March 8, 1912 (Friday)
- The Reichstag approved a bill to make the Imperial German Navy the greatest in the world by 1920, with construction of 60 large ships and 40 cruisers. One historian noted that the new law proved to be "the death knell to any potential understanding between Britain and Germany." The expansion of the German Navy would be halted, and then reversed, by Germany's 1918 defeat in World War I.
- The German Antarctic mapping expedition, led by Wilhelm Filchner, was brought to a halt when its ship, Deutschland, became entrapped in the polar ice pack at the Weddell Sea. The ship would be trapped for eight months within the moving pack, finally breaking free on November 25, 1912, and nearly further away from Antarctica.
- Born:
- * Vladimir Bakarić, Croatian state leader, first President of the Executive Council of the People's Republic of Croatia; in Velika Gorica, Austria-Hungary, now Croatia.

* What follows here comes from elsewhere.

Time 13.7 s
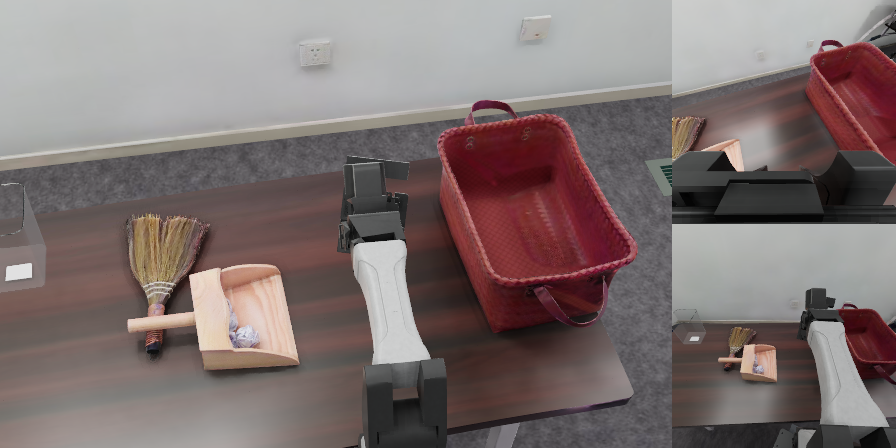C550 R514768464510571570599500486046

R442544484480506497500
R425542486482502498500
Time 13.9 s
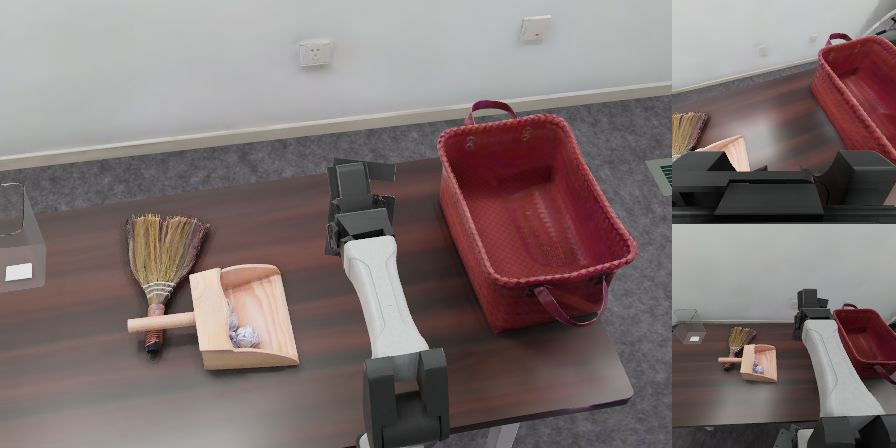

- * Ray Mueller, American baseball player, catcher for the Cincinnati Reds, Pittsburgh Pirates, New York Giants, and Boston Braves, from 1935 to 1951; in Pittsburg, Kansas.
- * Joachim Schepke, German naval officer, commander of U-boats U-3, U-19, and U-100 during World War II, recepitent of the Knight's Cross of the Iron Cross; in Flensburg, Germany.
- * Preston Smith, American politician, 40th Governor of Texas; in Williamson County, Texas.
- * Meldrim Thomson Jr., American politician, 73rd Governor of New Hampshire; in Wilkinsburg, Pennsylvania.